О жизни и смерти

Кастор Фибров
    Человек с подобным (поэтическим) мировосприятием подобен дереву. Когда его что-либо ранит, вытекает приятный сок, как у берёз, или благоуханная смола, как у ливанского кедра, или полезная живица, как у сосны, и ещё многое возможно. Но сам он оттого умирает. Может, кто-то уже говорил об этом? Что ж, тогда это подтверждает истинность сказанного.
    Но можно даже сказать ещё больше. Поэту обязательно нужны скорби, иначе он остаётся безплодным.

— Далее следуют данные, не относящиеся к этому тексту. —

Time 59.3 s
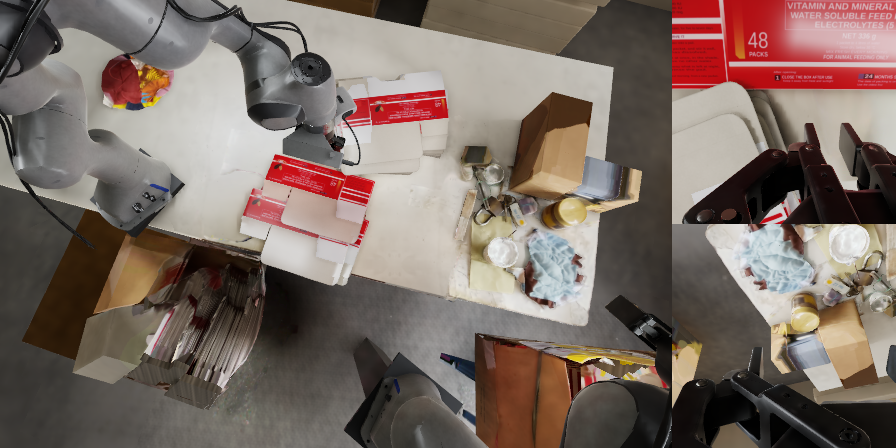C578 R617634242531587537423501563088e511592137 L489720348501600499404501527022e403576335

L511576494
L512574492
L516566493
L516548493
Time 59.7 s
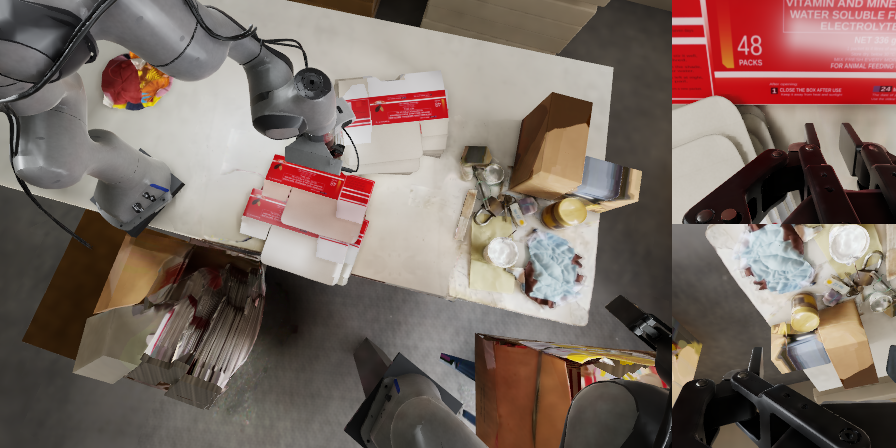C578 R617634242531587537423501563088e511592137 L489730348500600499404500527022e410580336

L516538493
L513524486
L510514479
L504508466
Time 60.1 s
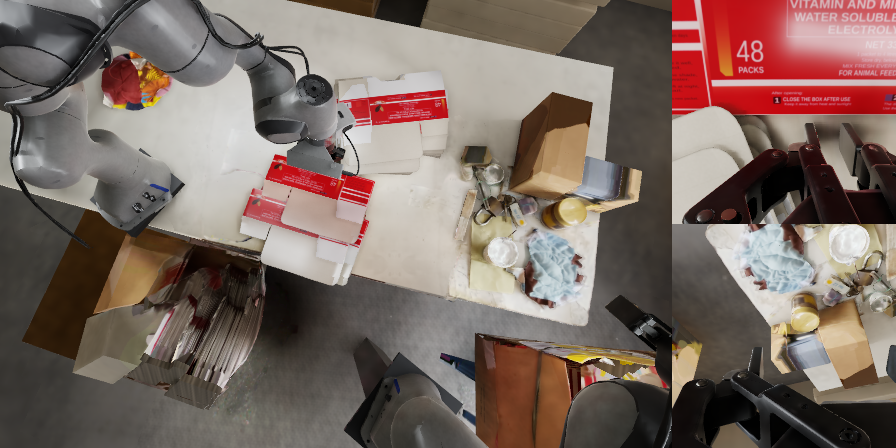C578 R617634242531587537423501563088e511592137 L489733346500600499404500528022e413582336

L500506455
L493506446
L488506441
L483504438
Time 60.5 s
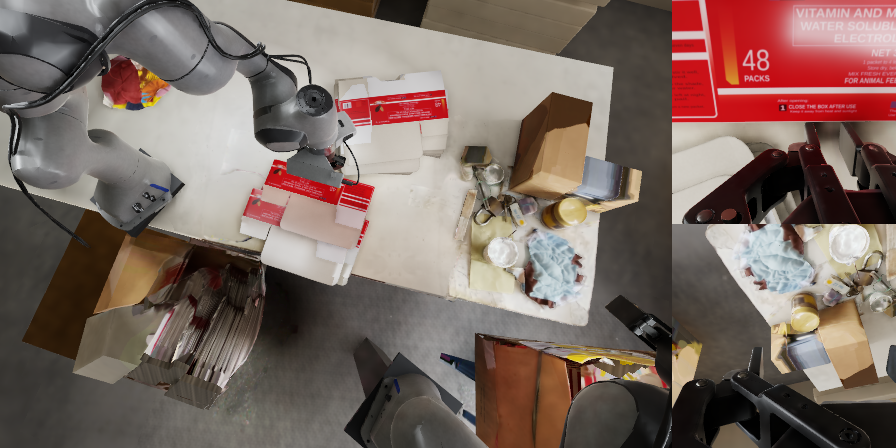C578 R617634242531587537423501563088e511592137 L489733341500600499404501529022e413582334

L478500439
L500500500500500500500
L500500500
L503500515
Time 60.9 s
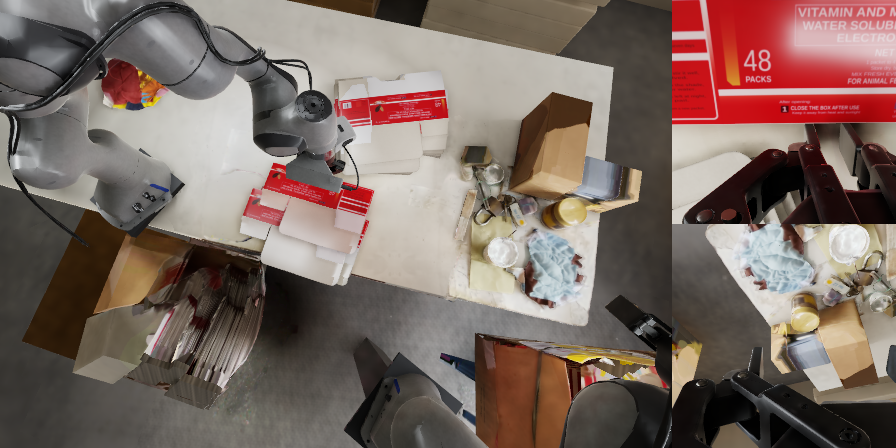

    И ещё одно. Отнюдь не всегда плод обретается сладким и вдохновенным, а чаще стяжевается с кровью и страданием. И не только потому, что слышимые нами слова, оставаясь выше нас, застыли на губах, как пытка, никак не могущи обрести себе формы и звучания, что всё застилает туман, и сильный голос говорящего (можно бы это слово даже написать с большой буквы), хотя характер его и ясен, не делает ясным его очертаний, не говоря уже о его лике.
    Не только поэтому. Ещё и потому что слова могут пройти, мило прогуливаясь и разглядывая природу или что-нибудь ещё, пройти мимо, и нужно их догонять, трудиться и вопить вслед с понуждением, лупить молотком по зубилу, пока камень не начнёт поддаваться, до вонючего пота.
    И потом – вдруг – искра и – свет.
    И тогда уже желается умереть, истощиться в каждой строчке.